TikTok Is Adding a Potential Misinformation Warning Label to Save Us From Ourselves

TikTok Is Adding a Potential Misinformation Warning Label to Save Us From Ourselves

Like all social media companies, misinformation has tested TikTok, and sometimes TikTok has failed. Its latest attempt to move the needle is implementing warning labels on potential misinformation that hasn’t been verified by independent fact-checkers.

TikTok said today in a press release that it’ll be looking for content that includes unproven claims, especially those spreading during “unfolding events.” Such videos, it says, won’t reach the For You page (TikTok’s curated main feed where users scroll through random videos) and will include a warning banner reading “Caution: Video flagged for unverified content.” If a user chooses to share the video, they’ll have to click through a substantial popup asking them: “Are you sure you want to share this video?” with an “unverified content” reminder. The video’s creator also gets a notification informing them that they’ve gotten a warning label.
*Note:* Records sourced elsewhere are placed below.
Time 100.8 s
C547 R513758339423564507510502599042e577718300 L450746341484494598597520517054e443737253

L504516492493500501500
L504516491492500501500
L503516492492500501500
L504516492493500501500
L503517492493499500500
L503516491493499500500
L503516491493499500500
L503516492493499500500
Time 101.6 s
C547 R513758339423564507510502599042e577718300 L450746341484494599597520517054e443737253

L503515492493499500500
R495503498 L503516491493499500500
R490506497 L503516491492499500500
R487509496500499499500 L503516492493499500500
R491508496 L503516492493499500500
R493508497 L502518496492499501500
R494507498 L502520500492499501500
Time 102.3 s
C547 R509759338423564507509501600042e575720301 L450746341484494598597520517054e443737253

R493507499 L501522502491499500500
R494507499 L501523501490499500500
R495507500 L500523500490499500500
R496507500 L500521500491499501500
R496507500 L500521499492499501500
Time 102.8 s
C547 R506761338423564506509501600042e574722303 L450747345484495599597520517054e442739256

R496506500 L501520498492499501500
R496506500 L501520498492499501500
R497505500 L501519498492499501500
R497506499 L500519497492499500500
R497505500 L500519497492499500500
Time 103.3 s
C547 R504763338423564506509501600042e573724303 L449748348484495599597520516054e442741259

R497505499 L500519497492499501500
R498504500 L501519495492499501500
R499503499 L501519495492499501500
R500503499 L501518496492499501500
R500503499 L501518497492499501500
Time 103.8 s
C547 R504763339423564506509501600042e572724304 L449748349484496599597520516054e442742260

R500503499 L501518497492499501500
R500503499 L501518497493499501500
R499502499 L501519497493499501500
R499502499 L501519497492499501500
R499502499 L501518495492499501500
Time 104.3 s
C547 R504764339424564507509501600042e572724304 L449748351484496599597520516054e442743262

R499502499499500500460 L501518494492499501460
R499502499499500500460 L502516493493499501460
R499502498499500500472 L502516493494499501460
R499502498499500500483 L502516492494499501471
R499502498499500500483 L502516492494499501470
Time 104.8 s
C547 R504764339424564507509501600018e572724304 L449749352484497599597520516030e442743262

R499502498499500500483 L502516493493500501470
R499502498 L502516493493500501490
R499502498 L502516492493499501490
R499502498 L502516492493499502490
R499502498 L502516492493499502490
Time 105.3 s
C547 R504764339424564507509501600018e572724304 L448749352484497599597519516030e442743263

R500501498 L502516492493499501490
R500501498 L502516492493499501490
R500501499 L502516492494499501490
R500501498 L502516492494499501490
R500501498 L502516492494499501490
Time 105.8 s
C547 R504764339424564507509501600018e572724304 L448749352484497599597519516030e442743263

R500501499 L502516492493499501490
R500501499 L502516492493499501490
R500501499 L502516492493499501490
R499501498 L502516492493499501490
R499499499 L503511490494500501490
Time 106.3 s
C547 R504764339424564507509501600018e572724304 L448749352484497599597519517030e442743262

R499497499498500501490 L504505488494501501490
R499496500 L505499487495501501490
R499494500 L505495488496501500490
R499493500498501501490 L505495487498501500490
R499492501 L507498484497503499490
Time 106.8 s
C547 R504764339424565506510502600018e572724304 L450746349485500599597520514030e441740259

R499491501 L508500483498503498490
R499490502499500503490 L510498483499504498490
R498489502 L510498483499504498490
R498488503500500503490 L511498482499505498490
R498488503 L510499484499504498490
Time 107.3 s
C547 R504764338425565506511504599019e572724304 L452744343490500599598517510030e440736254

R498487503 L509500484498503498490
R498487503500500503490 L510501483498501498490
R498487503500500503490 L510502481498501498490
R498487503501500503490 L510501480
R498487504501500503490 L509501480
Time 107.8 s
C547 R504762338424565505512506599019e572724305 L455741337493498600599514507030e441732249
Seems like a lot for a massive platform that supports text, audio, and video. A spokesperson confirmed in an email to Gizmodo that the platform takes “all of those signals into account” and identifies potentially troublesome content through a mix of proactive searching, user reports, and automated detection.

In order to deem a claim “unverified,” TikTok’s moderation team sends videos to one of their fact-checking partners, PolitiFact, Lead Stories, and SciVerify. When a partner determines something to be unambiguously debunked, it’s removed outright, while “inconclusive” determinations will receive this new warning label. (These labels can’t be appealed by the content creator.)

TikTok says that the product — designed with the behavioural science-driven consulting firm Irrational Labs — reduced sharing of labelled unverified claims by 24%. Irrational Labs founder Kristen Berman explained to Gizmodo in a phone call that the key is the warning label “Are you sure you want to share this video?” Because misinformation often activates an emotionally-driven “hot state,” Berman said, people tend to react to it on impulse; a warning label returns us to a “cold state” in which we’re “more logical and deliberate.”

“We hypothesise that adding a second piece of friction, making people pause, gets us to potentially reevaluate if we really want to share this information,” Berman said. “We just saw something that reminded us of the value of truth.”

TikTok’s intervention mirrors Twitter’s, though it’s difficult to say how effective these labels have been. Warning labels led to a 29% reduction in “Quote Tweets of misleading information,” Twitter claimed last November; however, this was during a broad attempt to put a similar “cold state” roadblock on quote tweets while simultaneously limiting retweets, a shift that was considered a failure, and the change was reverted last December, after about two months of testing. Facebook’s own attempts to stanch the flow of misinformation have been no less bumbling.

It’s impossible to know the scope of misinformation on TikTok, since it doesn’t provide a research tool like Facebook’s CrowdTangle. But it has worked on making it harder to find conspiracies and hate speech for U.S.-based users. This isn’t to say that seditionist militia content isn’t easily searchable (it is) or that QAnoners haven’t played whack-a-mole with the tags (they have) or that TikTok hasn’t engaged in extraordinary levels of censorship (that too). This is just to say that scrubbing QAnon and extremist group hashtags from search results long before the Capitol insurrection was probably a good thing, and these roadblocks can’t hurt. Hopefully. It’s not like the bar for a social media company protecting its users is especially high.